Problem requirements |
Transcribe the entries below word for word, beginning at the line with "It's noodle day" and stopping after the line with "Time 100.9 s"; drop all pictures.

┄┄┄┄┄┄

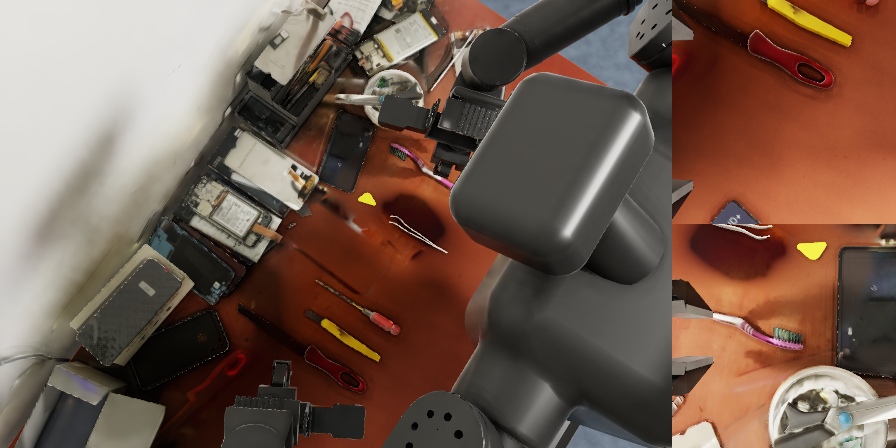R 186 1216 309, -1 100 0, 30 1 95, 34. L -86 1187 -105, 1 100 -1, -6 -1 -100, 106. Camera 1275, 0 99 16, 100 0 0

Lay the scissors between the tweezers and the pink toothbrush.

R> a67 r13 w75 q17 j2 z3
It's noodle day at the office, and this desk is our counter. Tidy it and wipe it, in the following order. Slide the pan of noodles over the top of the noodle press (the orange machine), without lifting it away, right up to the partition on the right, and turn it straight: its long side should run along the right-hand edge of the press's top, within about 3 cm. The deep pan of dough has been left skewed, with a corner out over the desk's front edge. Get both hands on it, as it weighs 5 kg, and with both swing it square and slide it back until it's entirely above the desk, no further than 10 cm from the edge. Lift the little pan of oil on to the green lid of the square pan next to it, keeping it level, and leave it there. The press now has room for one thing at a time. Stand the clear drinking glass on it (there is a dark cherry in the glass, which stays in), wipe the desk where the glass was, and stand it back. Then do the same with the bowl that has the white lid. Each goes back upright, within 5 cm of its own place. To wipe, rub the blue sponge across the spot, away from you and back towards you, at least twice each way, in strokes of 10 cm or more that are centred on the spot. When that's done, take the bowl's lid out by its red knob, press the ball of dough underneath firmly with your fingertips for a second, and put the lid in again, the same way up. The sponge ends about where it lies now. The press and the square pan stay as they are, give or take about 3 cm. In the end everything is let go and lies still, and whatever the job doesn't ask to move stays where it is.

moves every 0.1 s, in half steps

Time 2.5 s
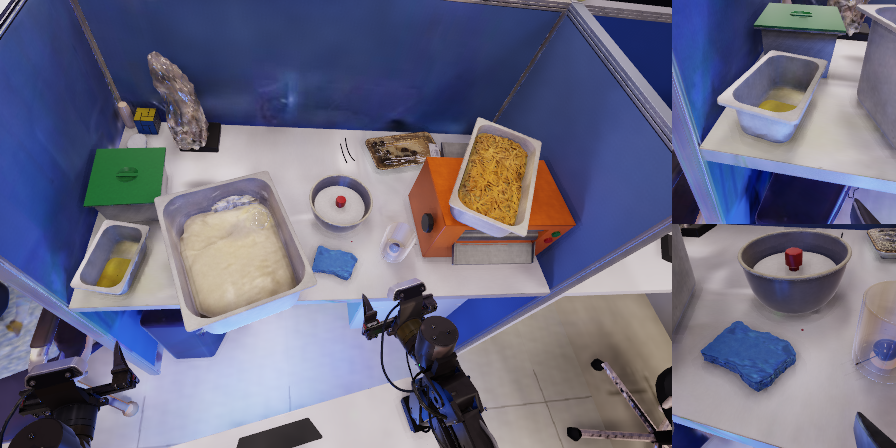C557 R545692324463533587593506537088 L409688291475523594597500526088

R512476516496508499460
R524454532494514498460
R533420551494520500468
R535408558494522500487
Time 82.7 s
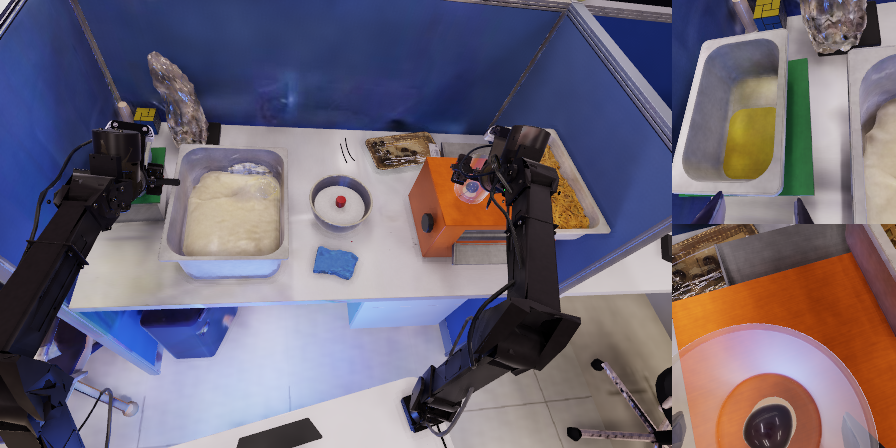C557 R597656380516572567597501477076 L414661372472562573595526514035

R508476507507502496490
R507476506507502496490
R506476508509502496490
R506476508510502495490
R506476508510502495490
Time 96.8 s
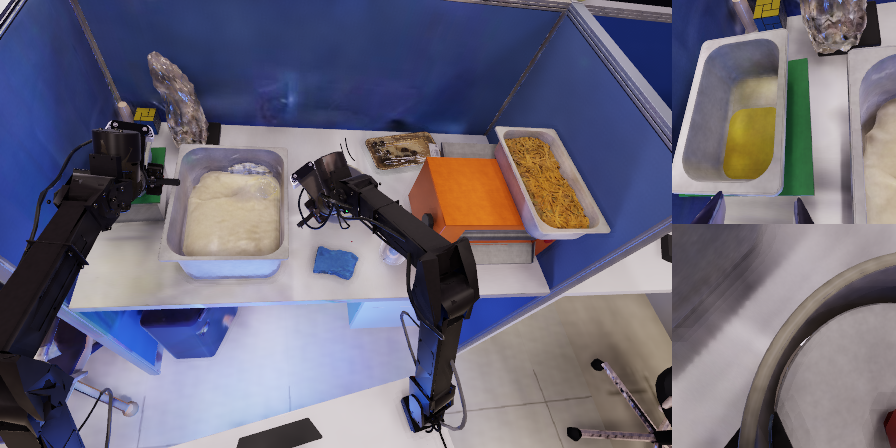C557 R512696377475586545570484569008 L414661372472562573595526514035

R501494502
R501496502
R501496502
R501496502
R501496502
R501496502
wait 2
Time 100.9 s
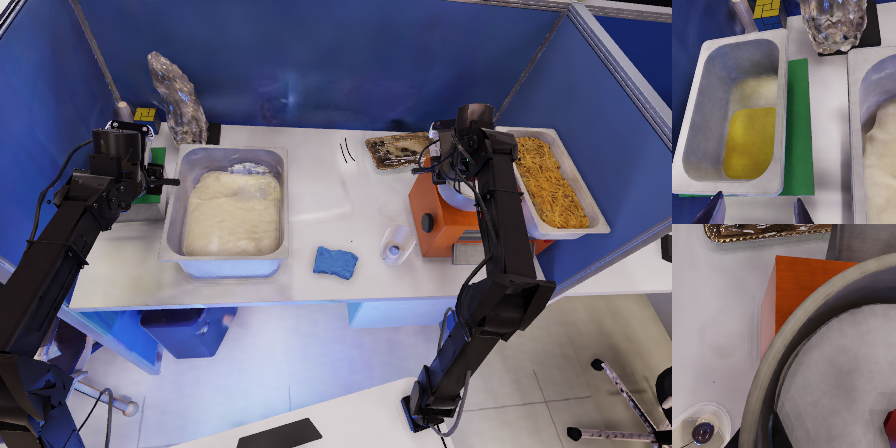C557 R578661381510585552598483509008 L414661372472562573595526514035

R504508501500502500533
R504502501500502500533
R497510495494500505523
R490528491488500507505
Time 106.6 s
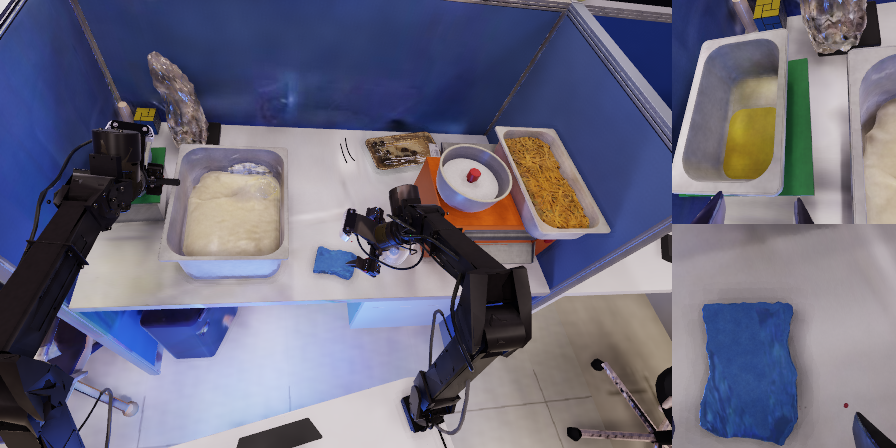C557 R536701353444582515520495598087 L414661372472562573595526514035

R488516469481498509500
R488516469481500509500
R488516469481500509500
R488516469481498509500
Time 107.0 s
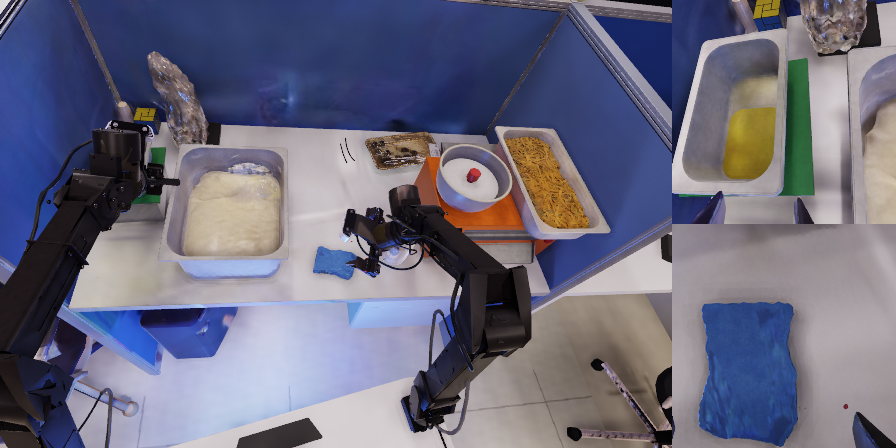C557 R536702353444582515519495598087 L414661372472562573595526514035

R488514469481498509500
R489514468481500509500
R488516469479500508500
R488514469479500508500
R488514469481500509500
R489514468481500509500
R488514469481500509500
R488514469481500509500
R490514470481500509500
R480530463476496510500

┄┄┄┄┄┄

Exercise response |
It's noodle day at the office, and this desk is our counter. Tidy it and wipe it, in the following order. Slide the pan of noodles over the top of the noodle press (the orange machine), without lifting it away, right up to the partition on the right, and turn it straight: its long side should run along the right-hand edge of the press's top, within about 3 cm. The deep pan of dough has been left skewed, with a corner out over the desk's front edge. Get both hands on it, as it weighs 5 kg, and with both swing it square and slide it back until it's entirely above the desk, no further than 10 cm from the edge. Lift the little pan of oil on to the green lid of the square pan next to it, keeping it level, and leave it there. The press now has room for one thing at a time. Stand the clear drinking glass on it (there is a dark cherry in the glass, which stays in), wipe the desk where the glass was, and stand it back. Then do the same with the bowl that has the white lid. Each goes back upright, within 5 cm of its own place. To wipe, rub the blue sponge across the spot, away from you and back towards you, at least twice each way, in strokes of 10 cm or more that are centred on the spot. When that's done, take the bowl's lid out by its red knob, press the ball of dough underneath firmly with your fingertips for a second, and put the lid in again, the same way up. The sponge ends about where it lies now. The press and the square pan stay as they are, give or take about 3 cm. In the end everything is let go and lies still, and whatever the job doesn't ask to move stays where it is.

moves every 0.1 s, in half steps

Time 2.5 s
C557 R545692324463533587593506537088 L409688291475523594597500526088

R512476516496508499460
R524454532494514498460
R533420551494520500468
R535408558494522500487
Time 82.7 s
C557 R597656380516572567597501477076 L414661372472562573595526514035

R508476507507502496490
R507476506507502496490
R506476508509502496490
R506476508510502495490
R506476508510502495490
Time 96.8 s
C557 R512696377475586545570484569008 L414661372472562573595526514035

R501494502
R501496502
R501496502
R501496502
R501496502
R501496502
wait 2
Time 100.9 s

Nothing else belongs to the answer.